FOR IMMEDIATE RELEASE— June 13, 2019
[NEW YORK, NY] - This week, the Trump Administration released the United States government’s latest strategy on women, peace and security (“WPS”). While it contains lofty goals to advance women’s equality and political participation, these objectives are directly undermined by current US policies.
“The Trump Administration’s stated commitment to advancing women’s equality through the WPS strategy is absurd,” says Global Justice Center President Akila Radhakrishnan. “In fact, this administration is actively harming women and girls around the world by expanding the Global Gag Rule, blocking language on access to life-saving healthcare services for war rape victims at the UN Security Council, and impeding international efforts at accountability for gender-based violence through its threats against the International Criminal Court. Until these policies, and others, change, this WPS strategy is not even worth the paper it’s printed on.”
Especially concerning is regressive language indicating that the strategy will be guided by “the United States Government’s interpretation of the laws of armed conflict and International Human Rights Law.” The caveat perpetuates the Administration’s dangerous pattern of limiting the scope and interpretation of international laws. This worrying trend is evident in recent funding cuts to the Organization of American States—due to the Inter-American Commission on Human Rights’ work on sexual and reproductive rights—and the newly established State Department Commission on Unalienable Rights.

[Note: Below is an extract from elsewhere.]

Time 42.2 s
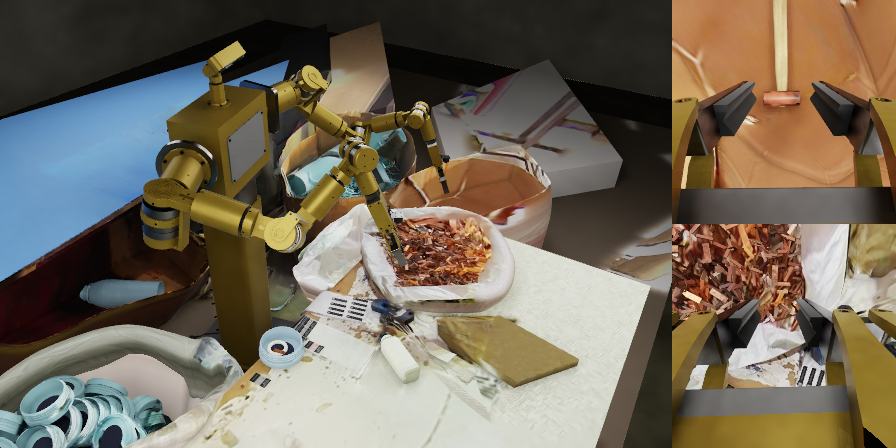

“States do not have unfettered discretion to determine the interpretation and scope of international law, largely because state practices often conflict with the standards imposed by such laws,” says Global Justice Center Deputy Legal Director Grant Shubin. “The Bush Administration violated international law on the use of torture, regardless of the long memos they produced attempting to justify practices like waterboarding as compliant with the laws of war.”
Ultimately, the impact of the Trump Administration’s women, peace and security strategy will depend not on its language but on whether the Administration meaningfully carries forward its purported commitment to gender equality, which will require a reversal of its policies and postures in multi-lateral fora.

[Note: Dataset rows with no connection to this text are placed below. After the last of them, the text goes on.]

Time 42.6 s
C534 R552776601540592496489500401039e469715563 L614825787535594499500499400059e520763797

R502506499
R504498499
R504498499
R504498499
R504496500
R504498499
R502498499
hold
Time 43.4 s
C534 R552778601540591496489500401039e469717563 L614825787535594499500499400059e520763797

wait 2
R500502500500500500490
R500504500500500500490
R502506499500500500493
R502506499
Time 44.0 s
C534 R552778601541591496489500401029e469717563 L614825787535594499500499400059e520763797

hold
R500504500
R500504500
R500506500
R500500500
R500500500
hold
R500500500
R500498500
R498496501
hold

The WPS agenda originated in Security Council Resolution 1325 (2000), where the Council recognized the disproportionate and unique impact of conflict on women and girls, and called for the integration of a gender perspective into peace and security efforts. The Obama Administration released the first US National Action Plan on women, peace and security in 2011, which was updated in 2016. The Trump Administration’s strategy follows the adoption of the Women, Peace and Security Act of 2017 by Congress, which specifically called for the creation of such a strategy.
Global Justice Center (GJC) is an international human rights organization, with consultative status to the United Nations, dedicated to advancing gender equality through the rule of law. We combine advocacy with legal analysis, working to ensure equal protection of the law for women and girls.